La paridad desde los márgenes

Asiáticos y africanos han elevado su nivel de juego aunque todavía no lo suficiente como para igualar a europeos y sudamericanos. Pero el partido que nos obsequiaron Japón y Senegal ha sido uno de los mejores del torneo, no solo por la paridad observada, sino porque se presentaron momentos gratos de lucidez, ajustes estratégicos de buena intuición y disposición para dejar el resto en el campo: a ratos se extrañaba un mayor talento en la definición, cierto, pero algunas jugadas resultaron asombrosas, como aquella de los nipones que terminó en el travesaño.
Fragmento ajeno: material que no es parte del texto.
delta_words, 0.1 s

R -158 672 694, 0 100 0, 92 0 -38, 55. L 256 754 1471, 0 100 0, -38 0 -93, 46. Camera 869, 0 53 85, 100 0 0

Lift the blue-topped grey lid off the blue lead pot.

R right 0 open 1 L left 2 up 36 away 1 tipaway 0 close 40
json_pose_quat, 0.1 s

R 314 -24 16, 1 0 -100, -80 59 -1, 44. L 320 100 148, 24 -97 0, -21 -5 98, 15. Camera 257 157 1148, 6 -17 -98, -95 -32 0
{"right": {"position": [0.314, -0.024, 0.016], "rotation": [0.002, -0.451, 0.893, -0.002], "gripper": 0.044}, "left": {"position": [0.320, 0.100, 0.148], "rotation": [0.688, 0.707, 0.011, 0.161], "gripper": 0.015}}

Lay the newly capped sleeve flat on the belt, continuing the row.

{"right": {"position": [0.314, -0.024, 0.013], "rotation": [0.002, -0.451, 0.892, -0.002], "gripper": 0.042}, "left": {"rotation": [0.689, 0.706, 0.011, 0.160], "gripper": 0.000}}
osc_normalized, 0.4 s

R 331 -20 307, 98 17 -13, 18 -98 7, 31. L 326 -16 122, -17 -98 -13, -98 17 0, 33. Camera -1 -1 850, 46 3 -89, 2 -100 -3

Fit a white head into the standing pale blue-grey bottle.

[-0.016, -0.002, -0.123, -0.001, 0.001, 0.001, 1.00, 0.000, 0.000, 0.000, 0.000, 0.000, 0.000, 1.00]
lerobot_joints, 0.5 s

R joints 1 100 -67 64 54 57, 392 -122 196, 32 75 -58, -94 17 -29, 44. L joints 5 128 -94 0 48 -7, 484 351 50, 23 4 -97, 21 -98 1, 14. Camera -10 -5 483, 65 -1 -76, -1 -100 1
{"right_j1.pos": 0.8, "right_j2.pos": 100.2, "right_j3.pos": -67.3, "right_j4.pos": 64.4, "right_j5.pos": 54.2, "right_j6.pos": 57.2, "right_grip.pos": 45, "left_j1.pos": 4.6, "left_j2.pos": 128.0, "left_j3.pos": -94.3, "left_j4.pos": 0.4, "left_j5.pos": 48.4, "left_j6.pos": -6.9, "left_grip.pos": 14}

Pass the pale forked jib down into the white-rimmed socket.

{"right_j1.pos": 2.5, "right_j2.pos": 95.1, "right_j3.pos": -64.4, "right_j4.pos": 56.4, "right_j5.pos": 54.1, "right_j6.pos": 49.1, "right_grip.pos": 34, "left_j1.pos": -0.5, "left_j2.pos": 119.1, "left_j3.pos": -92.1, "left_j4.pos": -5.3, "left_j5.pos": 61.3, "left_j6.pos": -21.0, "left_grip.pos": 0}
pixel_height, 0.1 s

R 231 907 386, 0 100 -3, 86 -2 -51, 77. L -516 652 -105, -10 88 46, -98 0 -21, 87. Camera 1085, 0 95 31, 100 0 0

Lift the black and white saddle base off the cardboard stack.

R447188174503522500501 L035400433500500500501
Reflejando un cierto dominio, abrió el marcador Mané pasados los diez minutos, vía un mal rechace del arquero oriental, aunque después fueron los japoneses quienes merecieron la igualada con buen gol de Inui, dejando abierto el segundo medio. Si bien el empate no resultaba un mal resultado para ninguno de los dos, ambos cuadros salieron en el complemento a seguir buscando la meta rival, sobre todo los japoneses que lograron empujar al frente y mostrar soltura en la zona de peligro. Justo cuando mejor jugaban los del sol naciente, llegó el segundo tanto de los africanos pasado el ’70 vía Wagué, culminando un servicio al área que parecía escaparse. Pero los once samuráis siguieron peleando, sabiendo que habían sido llamados para defender la causa, y encontraron su objetivo pronto vía el recién ingresado y ex tuzo Honda, a servicio del brillante Inui, el mejor jugador del partido. A falta todavía de algunos minutos, se presentía que podría caer algún otro gol pero al final privó la justicia y cada escuadra se lleva un punto en uno de esos juegos que quedarán en la memoria buena de la justa deportiva.

Reponerse a tiempo

Inesperadamente, colombianos y polacos cayeron en su primer partido y ahora enfrentaban una disyuntiva: apostar al empate sabiendo que los otros dos equipos del sector todavía eran alcanzables, o lanzar el resto buscando el triunfo para depender de sí mismos en la última jornada del grupo. Los primeros minutos fueron dominados por los europeos, mostrando fortaleza y verticalidad aunque no demasiada precisión. Poco a poco, los sudamericanos quitaron el drama de Chopin y fueron señalando ritmo con la consabida cadencia de sus jugadores -James, Quintero y Cuadrado- y se apoderaron de la iniciativa, al punto que consiguieron abrir el marcador de una forma impensada: remate por lo alto con la cabeza del gigantón Mina, anticipando la salida del arquero polaco. No supo reaccionar bien la selección polaca, una de las decepciones del Mundial, y lejos de generar sensación de igualar, dejaban más dudas en su funcionamiento. La segunda parte terminó sepultando cualquier aspiración de los centroeuropeos, en particular cuando Falcao concretó un gran servicio de Quintero, recordando estilo e historia. Ya contra las cuerdas, Polonia se lanzaba sin demasiada convicción al frente y Cuadrado, a pase de James, sentenció el partido con el tercero en la frente que ponía a los colombianos como dueños de su destino, en tanto que los polacos tendrán que regresar pronto y casa y tratar de conservar este momento para continuar en los primeros planos europeos.